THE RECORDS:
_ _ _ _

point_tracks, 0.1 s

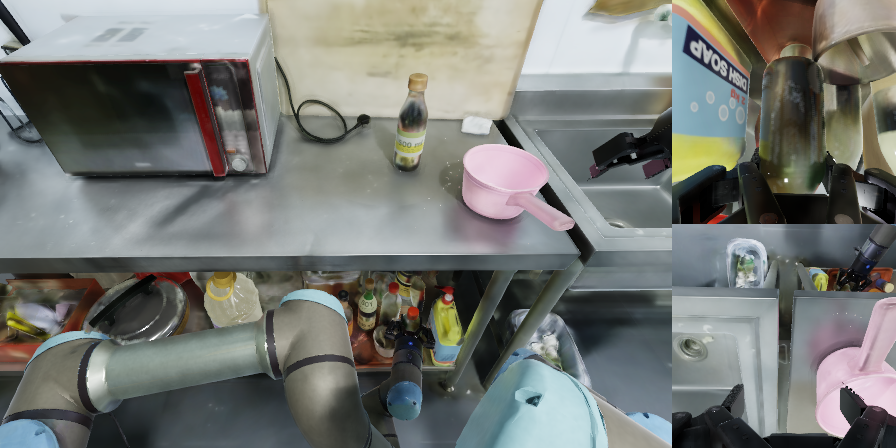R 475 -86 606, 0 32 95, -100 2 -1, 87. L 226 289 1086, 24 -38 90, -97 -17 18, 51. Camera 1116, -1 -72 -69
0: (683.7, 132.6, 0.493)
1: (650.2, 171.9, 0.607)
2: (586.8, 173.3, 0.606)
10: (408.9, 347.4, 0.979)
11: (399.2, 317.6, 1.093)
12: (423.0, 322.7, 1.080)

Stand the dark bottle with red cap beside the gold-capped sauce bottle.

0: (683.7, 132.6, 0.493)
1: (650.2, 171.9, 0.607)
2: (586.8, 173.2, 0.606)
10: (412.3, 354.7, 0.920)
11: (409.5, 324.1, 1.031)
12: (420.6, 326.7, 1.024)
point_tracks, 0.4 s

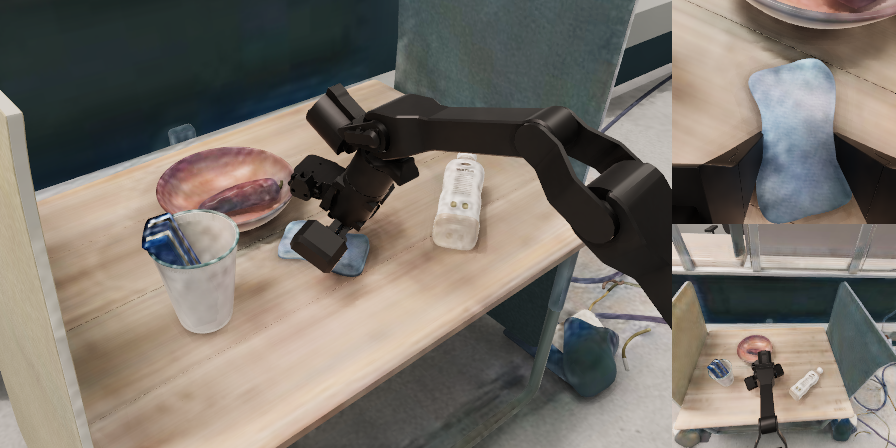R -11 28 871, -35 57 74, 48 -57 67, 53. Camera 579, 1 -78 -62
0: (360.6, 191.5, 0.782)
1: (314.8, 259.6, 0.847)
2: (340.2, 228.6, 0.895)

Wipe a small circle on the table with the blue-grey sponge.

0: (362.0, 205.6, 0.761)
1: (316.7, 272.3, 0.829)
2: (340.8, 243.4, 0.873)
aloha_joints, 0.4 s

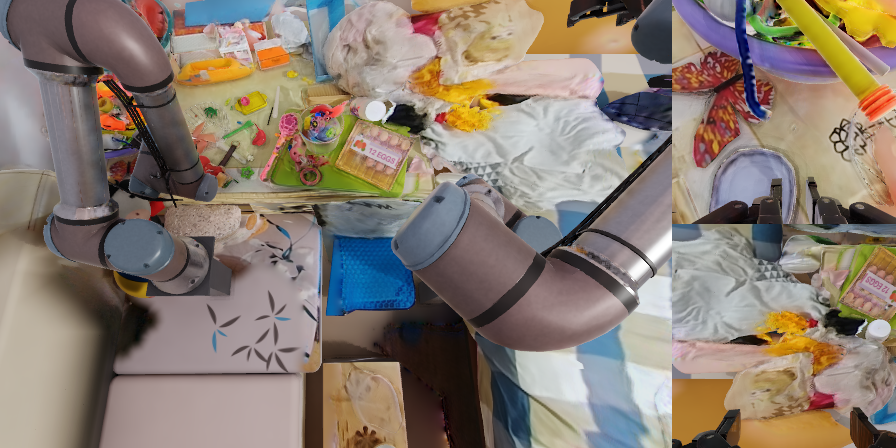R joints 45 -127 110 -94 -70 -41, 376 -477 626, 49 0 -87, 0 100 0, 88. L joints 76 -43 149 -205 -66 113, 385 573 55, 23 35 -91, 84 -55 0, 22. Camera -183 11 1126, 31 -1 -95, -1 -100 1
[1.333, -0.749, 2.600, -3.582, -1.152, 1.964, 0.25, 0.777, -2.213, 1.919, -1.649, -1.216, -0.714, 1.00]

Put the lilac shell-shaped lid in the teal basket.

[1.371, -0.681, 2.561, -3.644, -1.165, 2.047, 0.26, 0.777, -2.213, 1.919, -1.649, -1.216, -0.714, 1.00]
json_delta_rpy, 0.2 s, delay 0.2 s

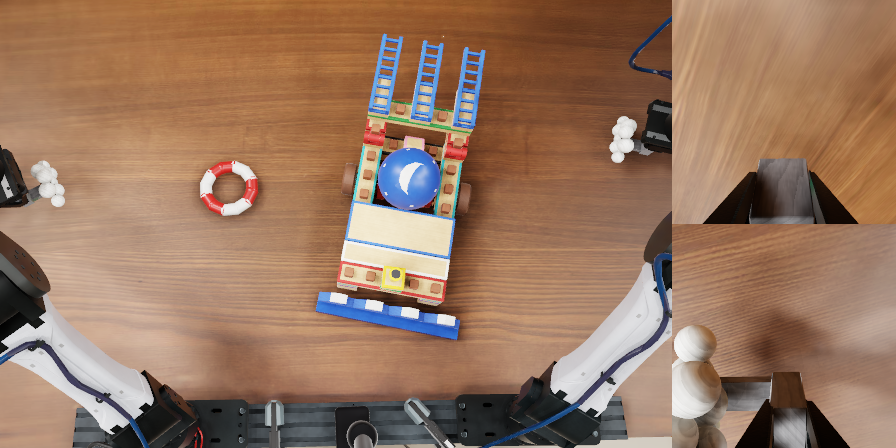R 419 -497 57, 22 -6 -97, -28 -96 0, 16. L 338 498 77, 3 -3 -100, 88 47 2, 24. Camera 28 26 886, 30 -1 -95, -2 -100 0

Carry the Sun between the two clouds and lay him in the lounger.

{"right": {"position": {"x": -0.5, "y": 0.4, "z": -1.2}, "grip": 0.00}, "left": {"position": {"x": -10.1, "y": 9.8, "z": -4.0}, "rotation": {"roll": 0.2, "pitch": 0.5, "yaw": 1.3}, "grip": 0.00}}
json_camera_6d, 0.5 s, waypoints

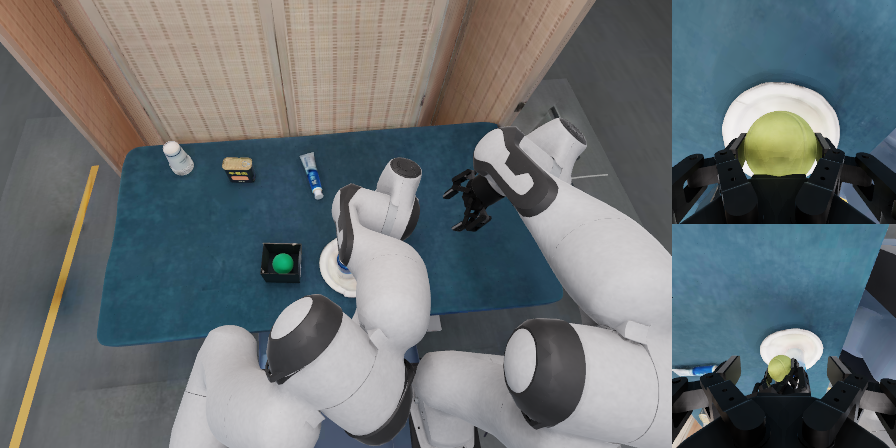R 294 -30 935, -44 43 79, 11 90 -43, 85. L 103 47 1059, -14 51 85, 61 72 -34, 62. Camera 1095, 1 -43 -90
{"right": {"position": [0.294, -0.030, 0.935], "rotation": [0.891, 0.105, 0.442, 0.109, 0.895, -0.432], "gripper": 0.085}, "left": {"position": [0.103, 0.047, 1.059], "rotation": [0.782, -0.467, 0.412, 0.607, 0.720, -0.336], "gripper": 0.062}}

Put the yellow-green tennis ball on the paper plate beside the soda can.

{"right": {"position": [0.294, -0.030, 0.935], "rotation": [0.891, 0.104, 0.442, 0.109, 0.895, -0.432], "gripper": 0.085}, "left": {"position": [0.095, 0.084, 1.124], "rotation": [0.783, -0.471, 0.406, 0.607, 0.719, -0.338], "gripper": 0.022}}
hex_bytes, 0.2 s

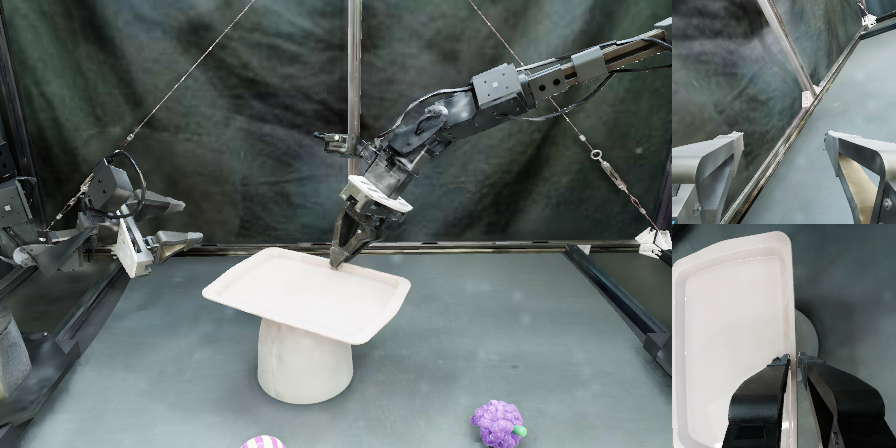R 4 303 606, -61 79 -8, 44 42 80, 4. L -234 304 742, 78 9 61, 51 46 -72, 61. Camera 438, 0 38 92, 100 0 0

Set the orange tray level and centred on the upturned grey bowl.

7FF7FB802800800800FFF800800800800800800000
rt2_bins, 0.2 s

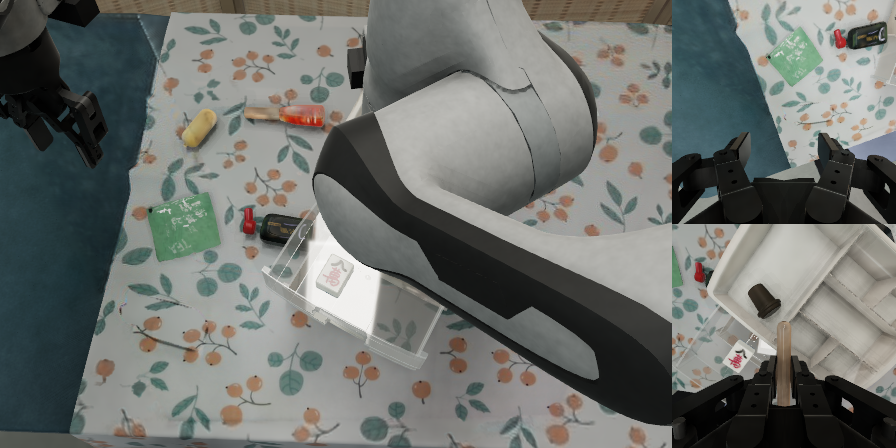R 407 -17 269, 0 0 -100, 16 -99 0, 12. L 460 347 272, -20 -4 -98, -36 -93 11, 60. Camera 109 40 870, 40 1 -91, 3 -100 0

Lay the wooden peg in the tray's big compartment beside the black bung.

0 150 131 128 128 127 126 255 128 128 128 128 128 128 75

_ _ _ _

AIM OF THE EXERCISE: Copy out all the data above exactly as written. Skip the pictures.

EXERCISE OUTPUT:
point_tracks, 0.1 s

R 475 -86 606, 0 32 95, -100 2 -1, 87. L 226 289 1086, 24 -38 90, -97 -17 18, 51. Camera 1116, -1 -72 -69
0: (683.7, 132.6, 0.493)
1: (650.2, 171.9, 0.607)
2: (586.8, 173.3, 0.606)
10: (408.9, 347.4, 0.979)
11: (399.2, 317.6, 1.093)
12: (423.0, 322.7, 1.080)

Stand the dark bottle with red cap beside the gold-capped sauce bottle.

0: (683.7, 132.6, 0.493)
1: (650.2, 171.9, 0.607)
2: (586.8, 173.2, 0.606)
10: (412.3, 354.7, 0.920)
11: (409.5, 324.1, 1.031)
12: (420.6, 326.7, 1.024)
point_tracks, 0.4 s

R -11 28 871, -35 57 74, 48 -57 67, 53. Camera 579, 1 -78 -62
0: (360.6, 191.5, 0.782)
1: (314.8, 259.6, 0.847)
2: (340.2, 228.6, 0.895)

Wipe a small circle on the table with the blue-grey sponge.

0: (362.0, 205.6, 0.761)
1: (316.7, 272.3, 0.829)
2: (340.8, 243.4, 0.873)
aloha_joints, 0.4 s

R joints 45 -127 110 -94 -70 -41, 376 -477 626, 49 0 -87, 0 100 0, 88. L joints 76 -43 149 -205 -66 113, 385 573 55, 23 35 -91, 84 -55 0, 22. Camera -183 11 1126, 31 -1 -95, -1 -100 1
[1.333, -0.749, 2.600, -3.582, -1.152, 1.964, 0.25, 0.777, -2.213, 1.919, -1.649, -1.216, -0.714, 1.00]

Put the lilac shell-shaped lid in the teal basket.

[1.371, -0.681, 2.561, -3.644, -1.165, 2.047, 0.26, 0.777, -2.213, 1.919, -1.649, -1.216, -0.714, 1.00]
json_delta_rpy, 0.2 s, delay 0.2 s

R 419 -497 57, 22 -6 -97, -28 -96 0, 16. L 338 498 77, 3 -3 -100, 88 47 2, 24. Camera 28 26 886, 30 -1 -95, -2 -100 0

Carry the Sun between the two clouds and lay him in the lounger.

{"right": {"position": {"x": -0.5, "y": 0.4, "z": -1.2}, "grip": 0.00}, "left": {"position": {"x": -10.1, "y": 9.8, "z": -4.0}, "rotation": {"roll": 0.2, "pitch": 0.5, "yaw": 1.3}, "grip": 0.00}}
json_camera_6d, 0.5 s, waypoints

R 294 -30 935, -44 43 79, 11 90 -43, 85. L 103 47 1059, -14 51 85, 61 72 -34, 62. Camera 1095, 1 -43 -90
{"right": {"position": [0.294, -0.030, 0.935], "rotation": [0.891, 0.105, 0.442, 0.109, 0.895, -0.432], "gripper": 0.085}, "left": {"position": [0.103, 0.047, 1.059], "rotation": [0.782, -0.467, 0.412, 0.607, 0.720, -0.336], "gripper": 0.062}}

Put the yellow-green tennis ball on the paper plate beside the soda can.

{"right": {"position": [0.294, -0.030, 0.935], "rotation": [0.891, 0.104, 0.442, 0.109, 0.895, -0.432], "gripper": 0.085}, "left": {"position": [0.095, 0.084, 1.124], "rotation": [0.783, -0.471, 0.406, 0.607, 0.719, -0.338], "gripper": 0.022}}
hex_bytes, 0.2 s

R 4 303 606, -61 79 -8, 44 42 80, 4. L -234 304 742, 78 9 61, 51 46 -72, 61. Camera 438, 0 38 92, 100 0 0

Set the orange tray level and centred on the upturned grey bowl.

7FF7FB802800800800FFF800800800800800800000
rt2_bins, 0.2 s

R 407 -17 269, 0 0 -100, 16 -99 0, 12. L 460 347 272, -20 -4 -98, -36 -93 11, 60. Camera 109 40 870, 40 1 -91, 3 -100 0

Lay the wooden peg in the tray's big compartment beside the black bung.

0 150 131 128 128 127 126 255 128 128 128 128 128 128 75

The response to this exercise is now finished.